Subject: A new tactic that generalizes "pattern"

Hi coq-users,

I introduce a new tactic called "hpattern" that generalizes the tactic
"pattern".  It was developed last year. Its core part is written in ML
and integrated into Coq8.3. However, in order to use it perperly, you need
"hpattern.v", which is *not* included in Coq8.3.  It is now available
at the following address:
  
   http://www.mpi-sws.org/~gil/Hpattern/

You might have experienced that 'pattern tm' fails but something
like 'pattern tm at 2 4 5' works.  In such cases, "hpattern"
automatically finds those occurrences '2 4 5' for you. "hpattern"
is a sound and complete algorithm, so if it fails, there is no way
to abstract the term 'tm'.

Here is a simple example.

==================================================
Require Import hpattern.

Variable F: nat -> Type.
Variable G: forall {a b c d}, F a -> F b -> F c -> F d -> Type.
Variable P: Type -> Prop.
Variable a b : nat.
Variable x : F a.
Variable y : F b.

Lemma foo: a = b -> 
  (P (forall z w : F a, G x z y w) <-> P (forall z w : F b, G x z y w)).
Proof.
intro Hab.
==================================================

Try to prove the above lemma 'foo'.
'rewrite Hab' will fail.
'pattern a' and 'pattern b' will also fail.

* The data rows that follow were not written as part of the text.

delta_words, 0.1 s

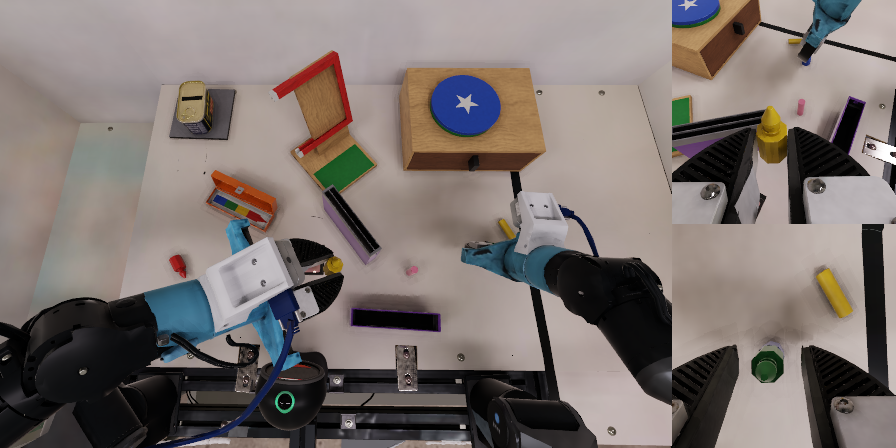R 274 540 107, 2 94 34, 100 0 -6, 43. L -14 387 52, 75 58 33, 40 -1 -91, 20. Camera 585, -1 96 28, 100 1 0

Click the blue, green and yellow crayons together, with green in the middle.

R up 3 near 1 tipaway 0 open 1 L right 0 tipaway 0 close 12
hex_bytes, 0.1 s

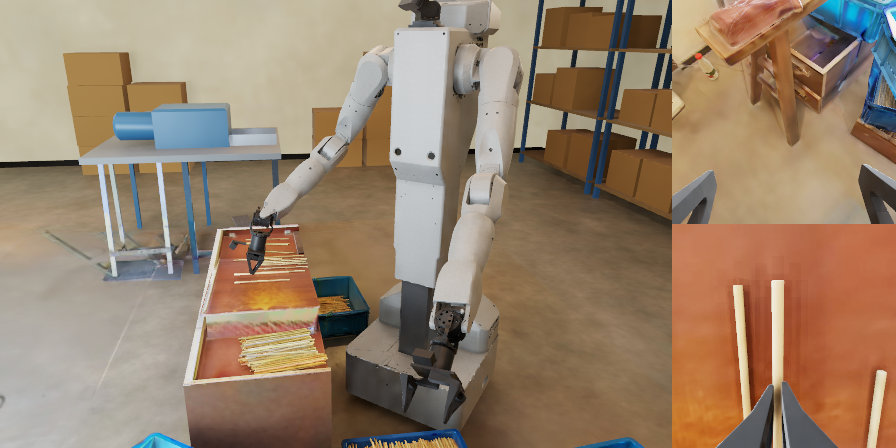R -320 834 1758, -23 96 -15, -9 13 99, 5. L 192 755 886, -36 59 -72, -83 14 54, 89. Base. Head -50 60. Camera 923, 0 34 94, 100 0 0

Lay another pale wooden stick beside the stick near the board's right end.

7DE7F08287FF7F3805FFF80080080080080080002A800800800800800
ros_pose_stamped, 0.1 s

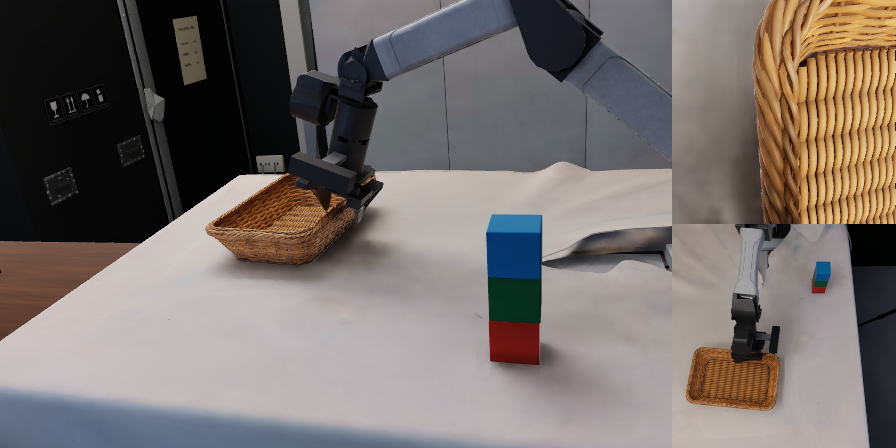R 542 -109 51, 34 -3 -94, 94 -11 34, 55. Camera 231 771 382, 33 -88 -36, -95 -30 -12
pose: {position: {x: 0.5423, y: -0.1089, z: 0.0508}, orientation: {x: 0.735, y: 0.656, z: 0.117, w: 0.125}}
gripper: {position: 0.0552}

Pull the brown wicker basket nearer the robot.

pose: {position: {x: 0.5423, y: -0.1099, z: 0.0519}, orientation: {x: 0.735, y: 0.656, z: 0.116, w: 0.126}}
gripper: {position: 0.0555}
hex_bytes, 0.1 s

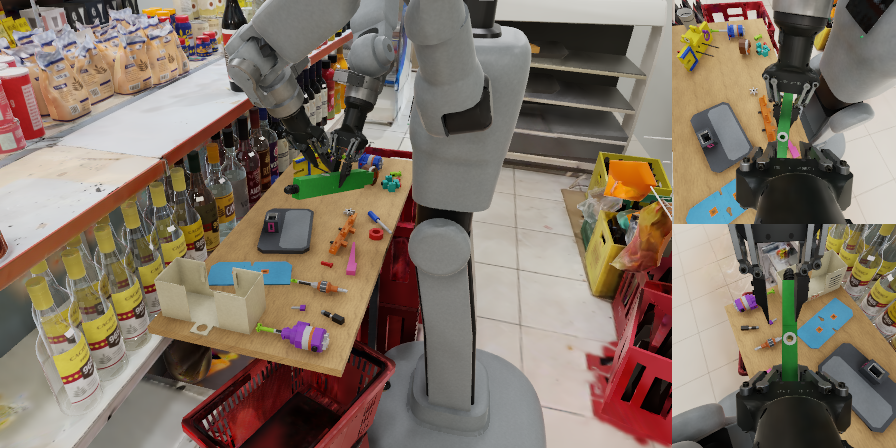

If you carefully analyze the expression, you will find that 

'pattern a at 1 4', 'pattern a at 2 5' and 'pattern a at 1 2 4 5' 

succeed because the 1st and 4th occurrences of 'a' are connected, and 
so are the 2nd and 5th ones.

But, finding such occurrences is quite painful because you have to
even search all implicit arguments after doing something like 
"Set Printing All".

If you don't enjoy such a tedious job, you can use 'hpattern' instead. 

'hpattern a at 1' does 'pattern a at 1 4' 
because the 4th occurrence is related to the 1st one.

'hapttern a at 4' does 'pattern a at 1 4'
because the 1st occurrence is realted to the 4th one.

Similarly, 
'hpattern a at 2' does 'pattern a at 2 5' and
'hpattern a at 5' does 'pattern a at 2 5'.

However, 'hpattern a at 3' fails because there is no way to abstract
the 3rd occurrence of 'a'.

Also, you can simply do 

'hpattern a', which does 'pattern a at 1 4'

because it tries 

'hpattern a at 1', 'hpattern a at 2', ...

until it succeeds or it reaches the last occurrence of 'a'.

So the above lemma can be proved as follows.
===============================
do 2 (hpattern a; rewrite Hab).
split; auto.
Qed.
===============================

Or, more simply:
===============================
do 2 hrewrite Hab.
split; auto.
Qed.
===============================

I hope you find this useful.

Best,
Gil